Later experiments showed how changes could be heard in copies of mp3 files; and still later experiments, included showing how just naming the files (with specific names), might change their sound. So there's things going on here well beyond "bits", or the usual theories of self-delusion to explain what doesn't fit in a skeptic's ideology. It's the same debates around reproducing music. Those who hear differences not explained by those who argue you can't hear anything beyond what they can measure, can only point to the limitations of technical measures. IOW, just because you can look at the data on a bit level, does not mean that's the only thing responsible for the very complex process (as in more complex than you know), of listening to music from a digital source.
For example...-. I know for a fact that when I make any improvements to my home audio system, whether the mods are based on advanced audio concepts or traditional ones, those improvements show up on my computer, my cell phone, and all other systems that play music. Am I going to flip through my old science texts, see if what I was taught includes that possibility, not find any answers there, and then go "Oh, then the fallback placebo theory must explain this??". No. Because I know my sound -very well-. And I can hear the very same characteristics that were improved on the home stereo, show up on all other devices in my home. The bits remain the same, the sound changes nevertheless. So what's really changing? To start with, the -ability to perceive sound- has changed.

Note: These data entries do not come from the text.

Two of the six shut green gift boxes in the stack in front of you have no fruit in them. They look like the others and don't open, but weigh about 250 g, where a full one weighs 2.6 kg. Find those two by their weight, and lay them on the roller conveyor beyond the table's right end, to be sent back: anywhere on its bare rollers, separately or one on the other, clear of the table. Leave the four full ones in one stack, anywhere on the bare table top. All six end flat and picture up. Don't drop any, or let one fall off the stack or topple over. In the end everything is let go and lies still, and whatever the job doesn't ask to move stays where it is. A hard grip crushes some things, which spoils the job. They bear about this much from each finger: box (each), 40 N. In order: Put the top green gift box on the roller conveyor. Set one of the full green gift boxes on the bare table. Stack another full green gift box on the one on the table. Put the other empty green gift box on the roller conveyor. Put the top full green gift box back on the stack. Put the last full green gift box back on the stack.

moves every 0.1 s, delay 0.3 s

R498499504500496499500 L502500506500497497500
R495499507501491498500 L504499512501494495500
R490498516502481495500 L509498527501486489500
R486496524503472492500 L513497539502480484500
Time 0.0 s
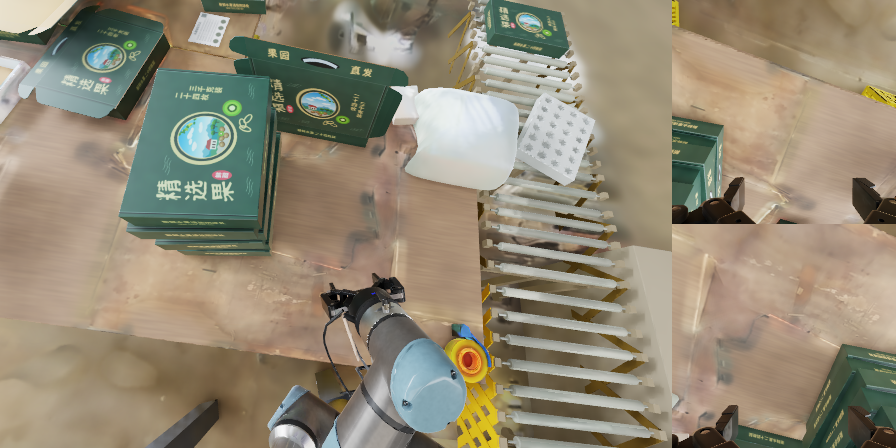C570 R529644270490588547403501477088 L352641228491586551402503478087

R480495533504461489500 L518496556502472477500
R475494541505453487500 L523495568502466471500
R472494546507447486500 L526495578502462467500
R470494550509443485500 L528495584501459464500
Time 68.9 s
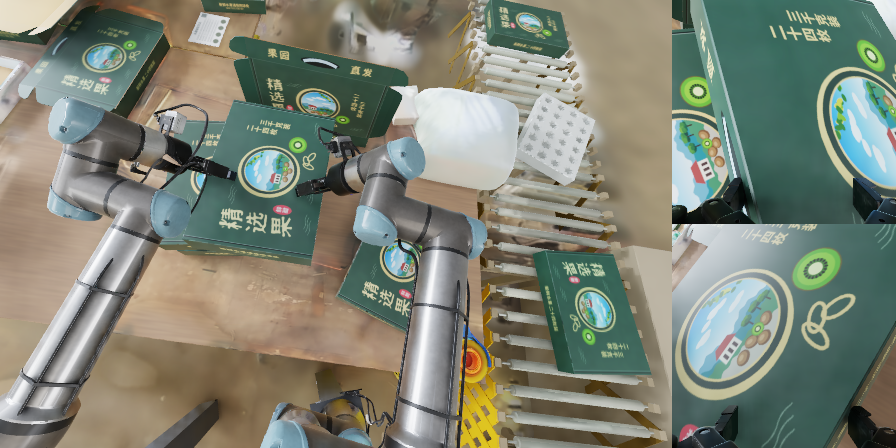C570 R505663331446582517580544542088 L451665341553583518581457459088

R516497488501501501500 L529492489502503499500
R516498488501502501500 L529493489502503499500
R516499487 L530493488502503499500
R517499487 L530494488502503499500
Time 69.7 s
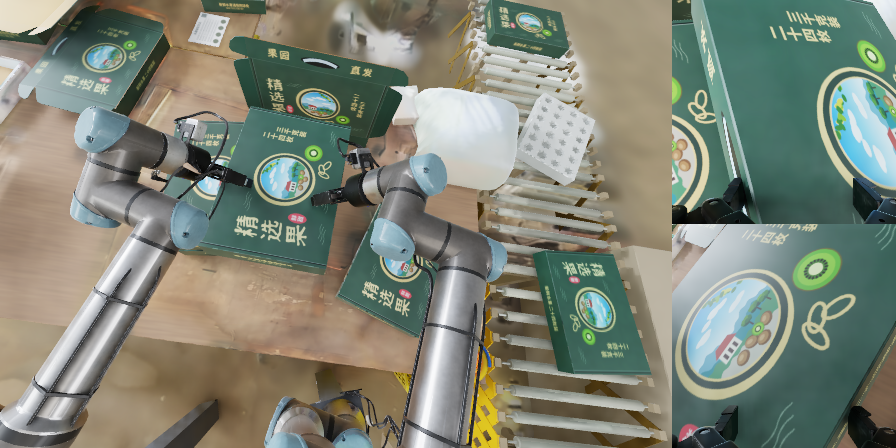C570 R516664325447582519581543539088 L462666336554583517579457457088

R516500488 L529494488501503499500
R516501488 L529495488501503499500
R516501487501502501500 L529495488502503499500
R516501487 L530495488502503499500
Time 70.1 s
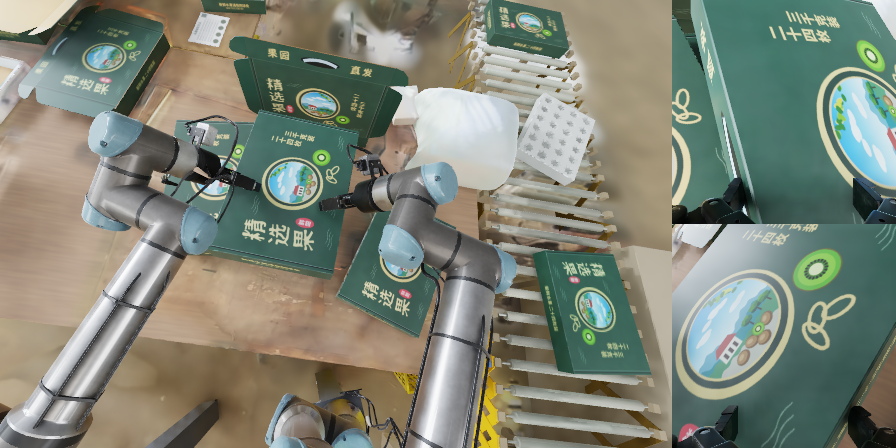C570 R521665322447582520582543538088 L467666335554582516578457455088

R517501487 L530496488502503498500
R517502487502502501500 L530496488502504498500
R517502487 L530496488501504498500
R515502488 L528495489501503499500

Skeptics always try to understand this in direct terms, because obviously, that's easier for them. If you even want to understand advanced concepts in audio, then you should know t's much more difficult to try to understand what causal effects there may be to consider (without resorting to banal cop-outs like Occam's Razor). ie. The energy fields I was talking about having an effect on -everything-, does include the digital domain. I've experienced this in many ways. If I could measure them, the discussion about its effects would be over. But I don't know how to measure them with instruments, only by careful listening evaluations. I know from years past, that whenever I upload mp3 files to a website for later download, the sound has degraded - every damn time. The website isn't compressing the file or anything. And if I was prone to deluding myself, then it stands to reason my delusion would be to have the sound improve. Because I need it to not change in quality, if I'm going to use it to demonstrate 'energy field effects' to people.

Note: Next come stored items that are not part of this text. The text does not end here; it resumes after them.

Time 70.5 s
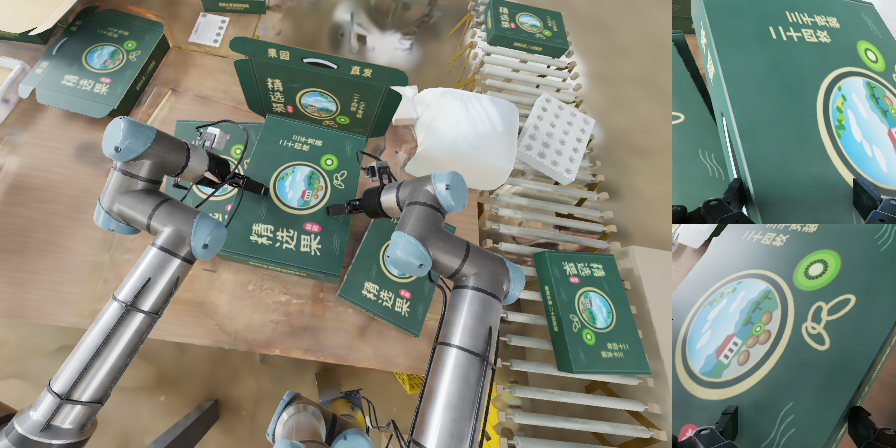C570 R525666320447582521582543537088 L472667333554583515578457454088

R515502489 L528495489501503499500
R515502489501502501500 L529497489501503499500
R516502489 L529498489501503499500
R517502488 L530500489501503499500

This is one of many reasons why I laugh and roll my eyes when I still hear people arguing "bits is bits!".
Would you be willing to advance the statements concerning what particular CD/DVD burn programs sound the best... or @ least better?
Kind Regards,
Ken
The Mind has No Firewall~ U.S. Army War College.

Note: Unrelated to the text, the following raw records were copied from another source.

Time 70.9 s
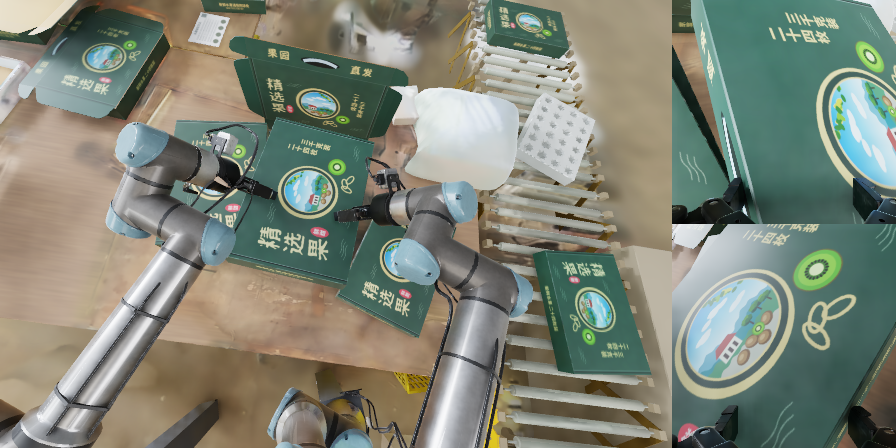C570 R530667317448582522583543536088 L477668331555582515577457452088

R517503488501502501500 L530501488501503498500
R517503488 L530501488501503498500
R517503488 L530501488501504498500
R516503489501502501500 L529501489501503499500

Sorry Ken for the late reply, and the fact that I won't be of much help here, as my last experiences in testing CD burning and music playing programs for computers was ages ago. I can't remember the last time I even burned a CD. I do recall "EAC" (Exact Audio Copy) (for Windows) was one of the best burning programs at the time. If only for the reason that you could configure highly advanced settings for burning and ripping, that other such 'apps' did not have.